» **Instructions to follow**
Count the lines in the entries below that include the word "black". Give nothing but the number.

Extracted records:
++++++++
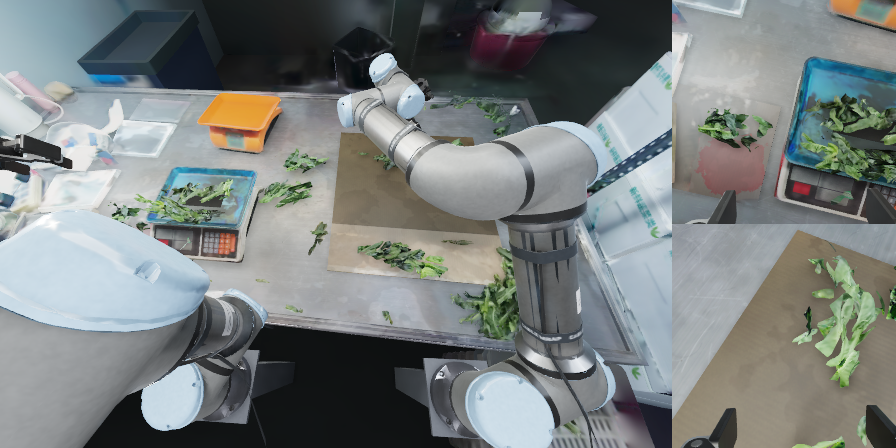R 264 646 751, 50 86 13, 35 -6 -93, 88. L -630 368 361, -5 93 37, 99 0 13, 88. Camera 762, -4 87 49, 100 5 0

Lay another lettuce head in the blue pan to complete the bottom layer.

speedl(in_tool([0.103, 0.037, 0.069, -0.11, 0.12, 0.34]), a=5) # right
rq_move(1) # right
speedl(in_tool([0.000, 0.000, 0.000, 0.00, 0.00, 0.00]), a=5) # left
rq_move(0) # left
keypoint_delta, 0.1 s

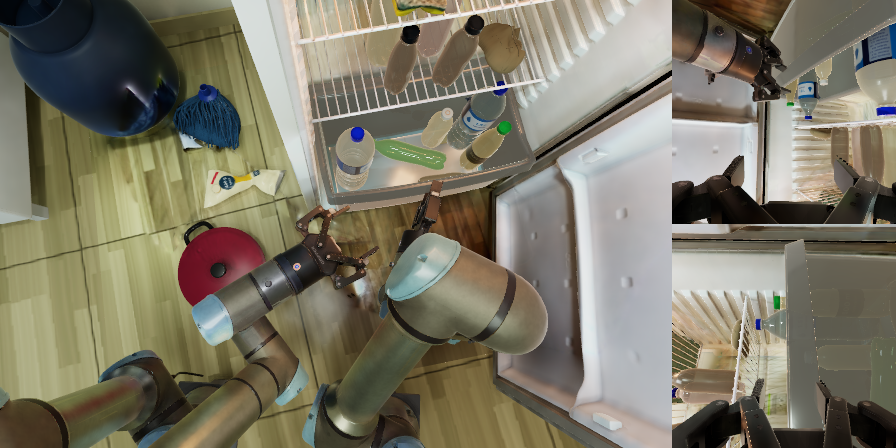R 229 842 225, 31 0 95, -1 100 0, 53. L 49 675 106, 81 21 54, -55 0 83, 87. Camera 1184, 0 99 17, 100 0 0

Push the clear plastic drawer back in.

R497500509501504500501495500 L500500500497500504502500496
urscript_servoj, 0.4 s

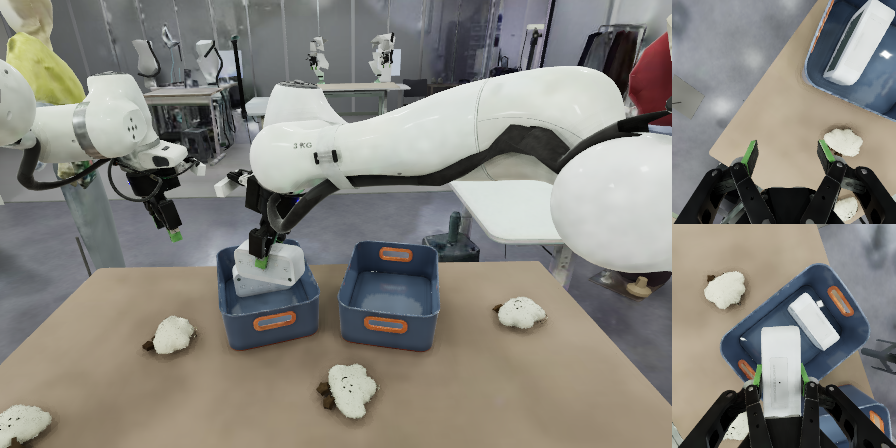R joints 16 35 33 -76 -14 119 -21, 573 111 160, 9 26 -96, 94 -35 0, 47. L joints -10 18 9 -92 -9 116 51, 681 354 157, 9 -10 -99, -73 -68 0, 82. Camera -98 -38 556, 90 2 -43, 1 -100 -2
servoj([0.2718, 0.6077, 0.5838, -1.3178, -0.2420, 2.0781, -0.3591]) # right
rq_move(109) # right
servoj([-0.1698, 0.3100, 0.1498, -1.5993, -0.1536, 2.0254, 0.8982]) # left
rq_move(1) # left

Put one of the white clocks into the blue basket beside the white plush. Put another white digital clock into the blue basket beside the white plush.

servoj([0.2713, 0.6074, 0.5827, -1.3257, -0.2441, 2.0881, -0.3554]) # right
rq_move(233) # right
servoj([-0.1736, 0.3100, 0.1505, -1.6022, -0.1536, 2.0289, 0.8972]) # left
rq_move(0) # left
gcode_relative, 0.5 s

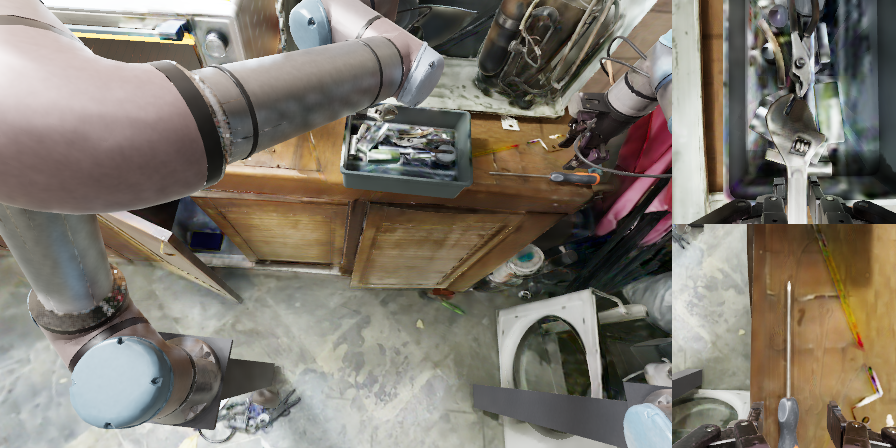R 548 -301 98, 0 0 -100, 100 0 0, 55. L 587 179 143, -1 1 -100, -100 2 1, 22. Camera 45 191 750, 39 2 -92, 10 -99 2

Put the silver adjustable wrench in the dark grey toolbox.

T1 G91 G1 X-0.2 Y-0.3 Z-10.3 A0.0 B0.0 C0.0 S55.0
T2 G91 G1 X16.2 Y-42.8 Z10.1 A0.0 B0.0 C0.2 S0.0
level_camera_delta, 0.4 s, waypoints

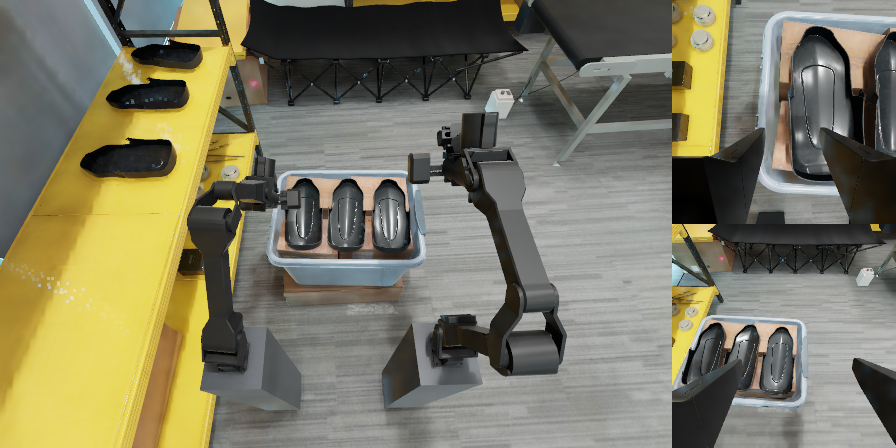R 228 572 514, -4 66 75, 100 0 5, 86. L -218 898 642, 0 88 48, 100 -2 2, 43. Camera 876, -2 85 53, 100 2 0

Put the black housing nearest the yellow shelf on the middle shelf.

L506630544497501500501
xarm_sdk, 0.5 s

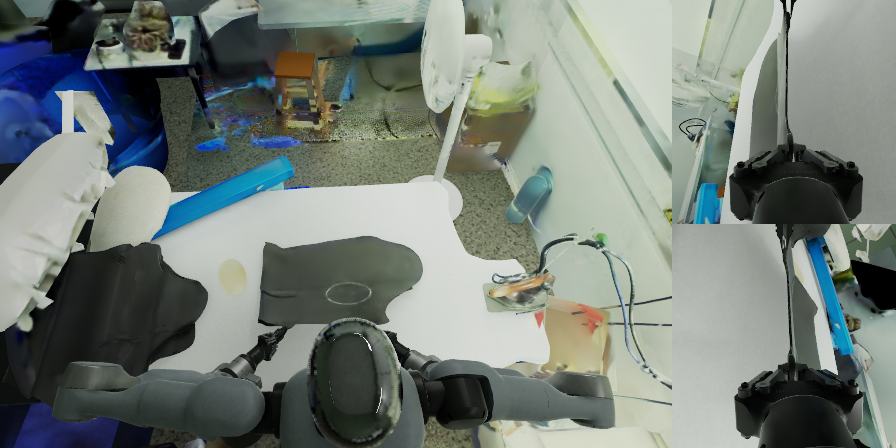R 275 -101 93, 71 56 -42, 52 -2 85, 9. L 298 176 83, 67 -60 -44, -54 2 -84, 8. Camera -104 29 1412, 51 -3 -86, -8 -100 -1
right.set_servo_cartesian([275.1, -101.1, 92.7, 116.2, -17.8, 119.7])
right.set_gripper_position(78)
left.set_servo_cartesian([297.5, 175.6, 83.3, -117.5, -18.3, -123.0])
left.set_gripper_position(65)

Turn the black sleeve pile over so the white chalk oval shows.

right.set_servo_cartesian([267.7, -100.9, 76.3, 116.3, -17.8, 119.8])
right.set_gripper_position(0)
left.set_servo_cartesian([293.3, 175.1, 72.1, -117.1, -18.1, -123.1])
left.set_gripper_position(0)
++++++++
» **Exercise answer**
2